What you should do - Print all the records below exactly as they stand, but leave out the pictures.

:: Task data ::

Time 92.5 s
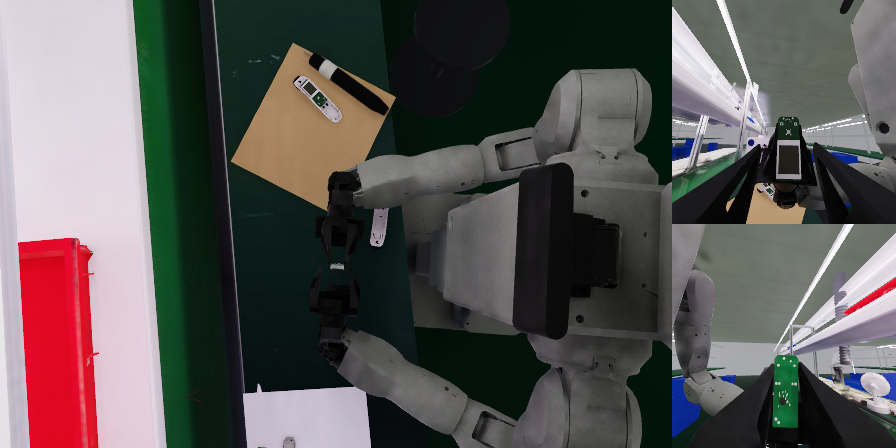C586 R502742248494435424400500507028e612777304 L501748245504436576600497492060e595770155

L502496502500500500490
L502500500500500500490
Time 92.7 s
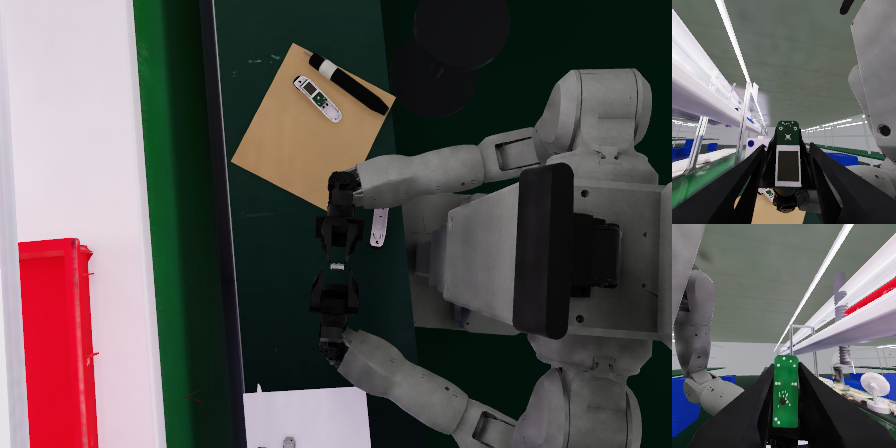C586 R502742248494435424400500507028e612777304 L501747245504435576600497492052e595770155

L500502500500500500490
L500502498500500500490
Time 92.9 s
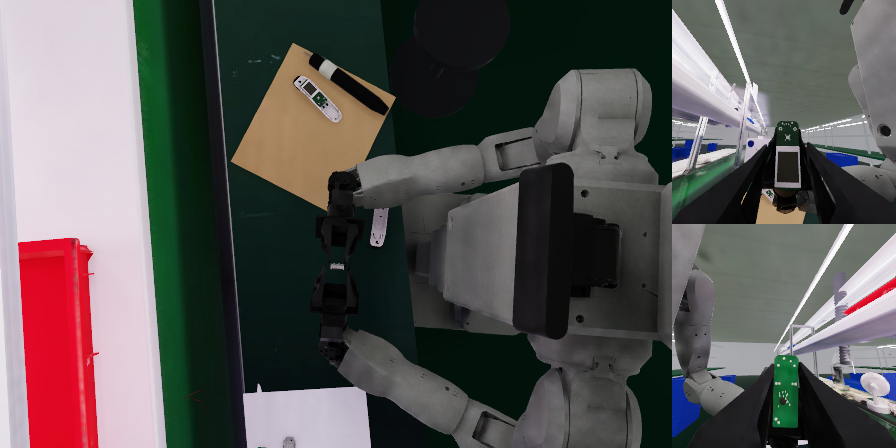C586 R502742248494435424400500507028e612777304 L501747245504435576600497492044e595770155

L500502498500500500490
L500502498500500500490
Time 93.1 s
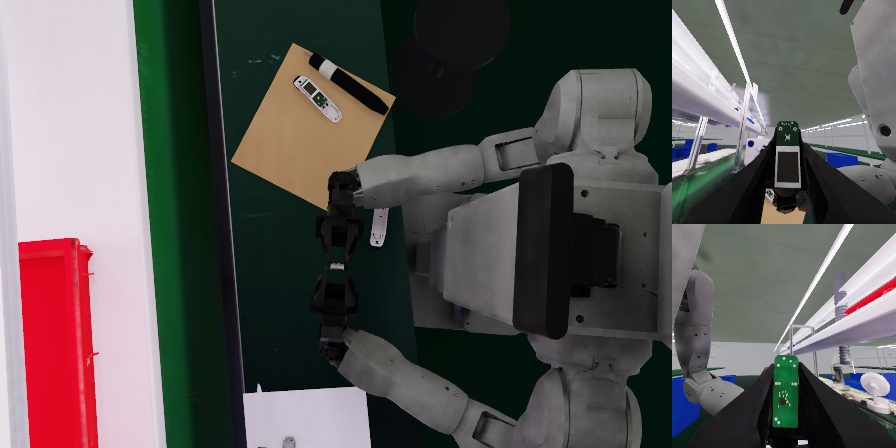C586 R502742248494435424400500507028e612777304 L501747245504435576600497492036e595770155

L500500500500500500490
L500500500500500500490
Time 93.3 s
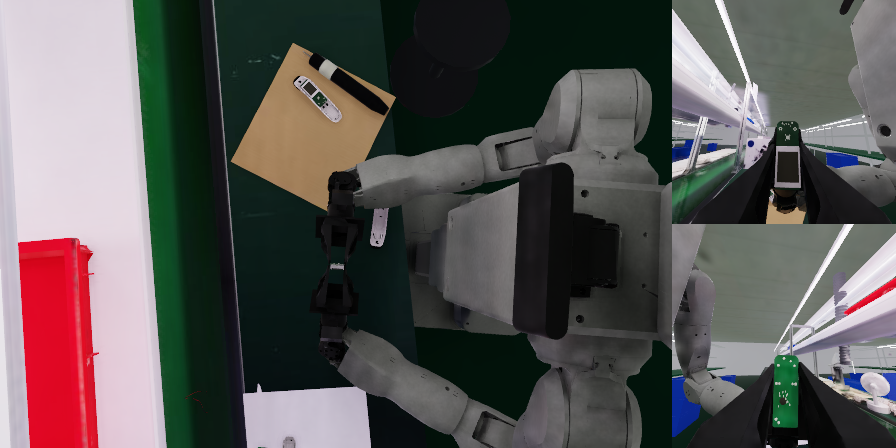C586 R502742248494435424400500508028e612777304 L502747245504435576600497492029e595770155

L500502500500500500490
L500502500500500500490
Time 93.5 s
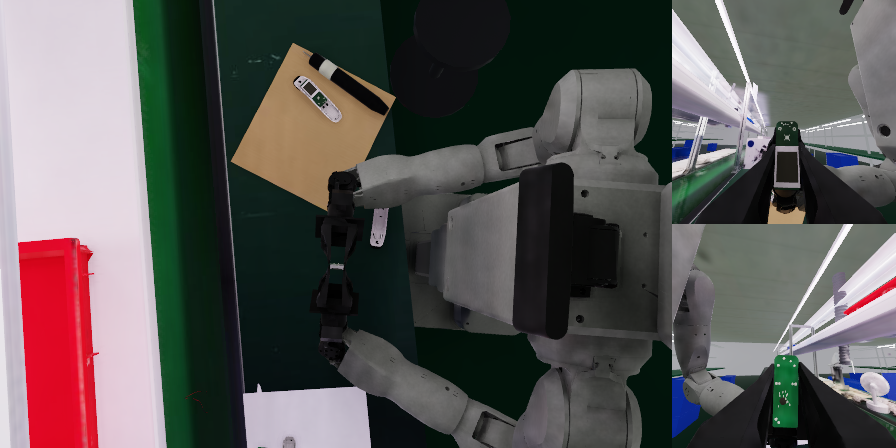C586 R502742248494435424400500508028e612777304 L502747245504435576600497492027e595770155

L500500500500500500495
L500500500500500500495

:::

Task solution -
Time 92.5 s
C586 R502742248494435424400500507028e612777304 L501748245504436576600497492060e595770155

L502496502500500500490
L502500500500500500490
Time 92.7 s
C586 R502742248494435424400500507028e612777304 L501747245504435576600497492052e595770155

L500502500500500500490
L500502498500500500490
Time 92.9 s
C586 R502742248494435424400500507028e612777304 L501747245504435576600497492044e595770155

L500502498500500500490
L500502498500500500490
Time 93.1 s
C586 R502742248494435424400500507028e612777304 L501747245504435576600497492036e595770155

L500500500500500500490
L500500500500500500490
Time 93.3 s
C586 R502742248494435424400500508028e612777304 L502747245504435576600497492029e595770155

L500502500500500500490
L500502500500500500490
Time 93.5 s
C586 R502742248494435424400500508028e612777304 L502747245504435576600497492027e595770155

L500500500500500500495
L500500500500500500495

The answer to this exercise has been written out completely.